The following is the summary of “Premorbid angiotensin converting enzyme inhibitors or angiotensin II receptor blockers in patients with sepsis” published in the December 2022 issue of Emergency medicine by Hasegawa, et al.
The purpose of this study was to systematically examine and meta-analyze the literature on the association between premorbid angiotensin-converting enzyme inhibitors or angiotensin II receptor blockers (ACEI/ARB) use and short-term mortality in patients with sepsis. Studies meeting the following criteria were retrieved from the databases MEDLINE, COCHRANE CENTRAL REGISTER OF CONTROLLED TRIALS, and EMBASE. PROSPERO is aware of the protocol (CRD42022309129).
These are the requirements for participation: individuals with sepsis who were 16 or older and who either had premorbid ACEI/ARB or did not receive premorbid ACEI/ARB; or were enrolled in randomized controlled trials. Extracted data included patient and study characteristics and outcomes. Random-effects models were utilized for presentation of all analyses. About 30 day in-hospital or intensive care unit (ICU) mortality was the main endpoint. Acute renal damage was a secondary result. The number of eligible studies was 15, with a total of (N=96,159). 11 trials with a total of 40,360 participants provided unadjusted mortality rates in the short term.

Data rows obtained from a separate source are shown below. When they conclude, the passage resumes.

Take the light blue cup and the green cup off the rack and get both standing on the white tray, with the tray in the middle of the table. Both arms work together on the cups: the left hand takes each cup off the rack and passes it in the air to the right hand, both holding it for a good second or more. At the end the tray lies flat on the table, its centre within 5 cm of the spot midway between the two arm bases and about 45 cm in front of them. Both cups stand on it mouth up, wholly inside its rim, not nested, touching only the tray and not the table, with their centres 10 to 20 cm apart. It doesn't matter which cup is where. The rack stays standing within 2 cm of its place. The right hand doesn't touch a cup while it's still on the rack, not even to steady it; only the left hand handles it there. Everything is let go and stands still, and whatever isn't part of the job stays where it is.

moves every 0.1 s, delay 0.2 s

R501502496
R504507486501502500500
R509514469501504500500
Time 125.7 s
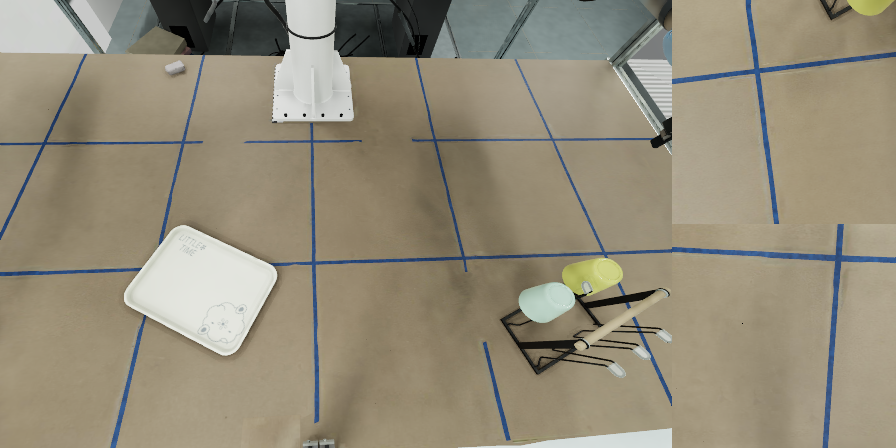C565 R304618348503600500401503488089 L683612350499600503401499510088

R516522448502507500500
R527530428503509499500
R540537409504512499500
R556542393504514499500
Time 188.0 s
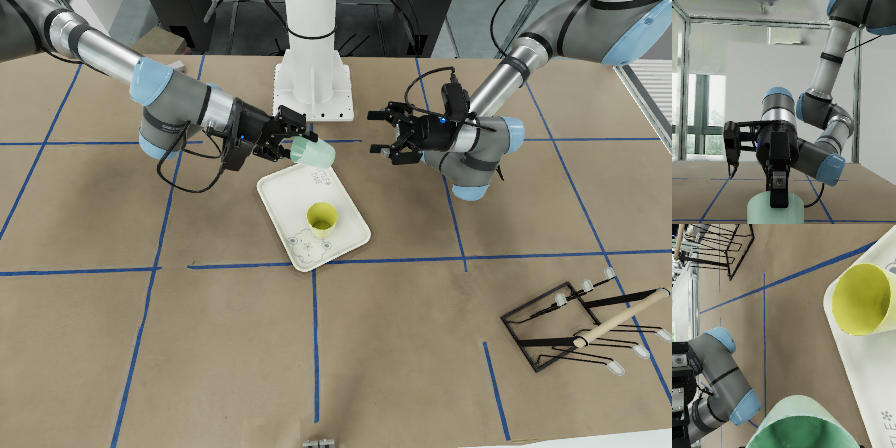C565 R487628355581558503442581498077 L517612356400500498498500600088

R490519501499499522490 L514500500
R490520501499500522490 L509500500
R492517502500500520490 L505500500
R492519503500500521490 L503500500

Short-term mortality was associated with premorbid ACEI/ARB use at a pooled odds ratio (OR) of Oral Relative Risk (OR)=0.86; 95% CI = 0.67-1.11; (P=0.24); I2 = 88%. There were 5 studies that presented adjusted odds ratios for short-term mortality associated with ACEI/ARB use prior to diagnosis. In this case, the odds ratio is 0.74 (95% CI: 0.59 to 0.93), the significance level is (P<0.01), and the inter-observer agreement is 93%. The pooled adjusted OR for acute kidney injury (AKI) when ACEI/ARBs were used beforehand was as follows, according to 7 studies: The odds ratio was 1.57 (95% CI, 1.26-1.96), (P<0.01), and the inter-observer variability was 69%. Despite the greatly increased risk of AKI, this meta-analysis found that premorbid ACEI/ARB use was linked with significantly decreased short-term mortality in patients with sepsis.